Warisan rumit Charlie Williams, pesepakbola kulit hitam yang menjadi komedian

Artikel ini adalah bagian dari Atletikseri yang menandai Bulan Sejarah Kulit Hitam Inggris. Untuk melihat seluruh koleksi, klik disini.


Saat bekerja di tambang batu bara pada tahun 1940-an, ratusan kaki di bawah tanah, tidak ada wajah putih yang terlihat. Sifat pekerjaannya adalah: mengebor, meledakkan, menggali, berjalan dengan susah payah melalui terowongan gelap selama berjam-jam — wajah, seperti paru-paru, menghitam karena terkena debu batu bara.

Di awal setiap hari, sebelum giliran kerja yang melelahkan lainnya, Charlie Williams tampil sebagai satu-satunya wajah kulit hitam di Upton Colliery, West Yorkshire. Dia melontarkan lelucon dengan para penambang lainnya, mengatakan kepada mereka bahwa wajah mereka akan terlihat sama hitamnya begitu mereka mulai bekerja. Dia sering mengatakan bahwa warnanya tidak menjadi masalah karena tidak ada yang punya waktu untuk “hal-hal konyol seperti itu”.

Namun karir keduanya adalah masalah yang berbeda. Ketika dia meninggalkan tambang untuk bergabung dengan Doncaster Rovers, menjadi salah satu pemain kulit hitam pertama yang tampil di Football League, Williams menarik tatapan heran, tawa mengejek, dan hinaan rasial dari pemain lawan dan pendukungnya.
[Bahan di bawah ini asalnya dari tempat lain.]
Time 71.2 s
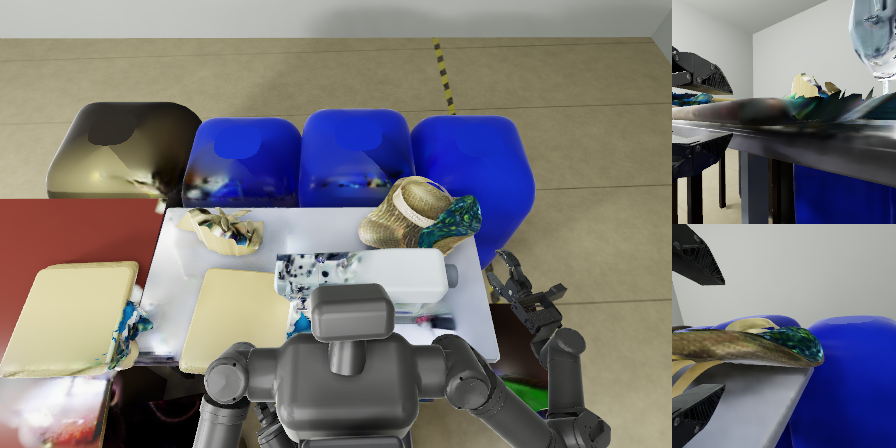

Saat itu terjadi pada tahun 1950-an, jauh sebelum pelecehan rasial yang dihadapi pemain seperti Cyrille Regis, Laurie Cunningham, Viv Anderson, John Barnes, dan lainnya pada akhir tahun 1970-an dan 1980-an. Hanya ada segelintir pemain kulit hitam di Football League saat itu, seperti Roy Brown, yang bermain untuk Stoke City dan Watford, dan Lindy Delaphena, yang bermain untuk Portsmouth, Middlesbrough, dan Mansfield Town.

Teriakan “kembali ke Afrika” adalah hal yang lumrah – apalagi Williams, yang ayahnya Charles tiba dari Barbados pada tahun 1914 dan bertugas dalam Perang Dunia Pertama, lahir dan besar di desa South Hiendley, dekat Wakefield. Kesaksian saat itu menunjukkan setidaknya satu penyerang tengah oposisi mengatakan kepada Williams: “Saya akan membunuhmu, bajingan kulit hitam.”

“Charlie secara terbuka diejek dan dia tidak akan pernah bereaksi,” kata sejarawan klub Doncaster, John Coyle. “Jika Anda berkulit hitam dan bermain sepak bola pada masa itu, Anda harus memiliki sikap yang sangat kuat dalam menghadapi pelecehan.”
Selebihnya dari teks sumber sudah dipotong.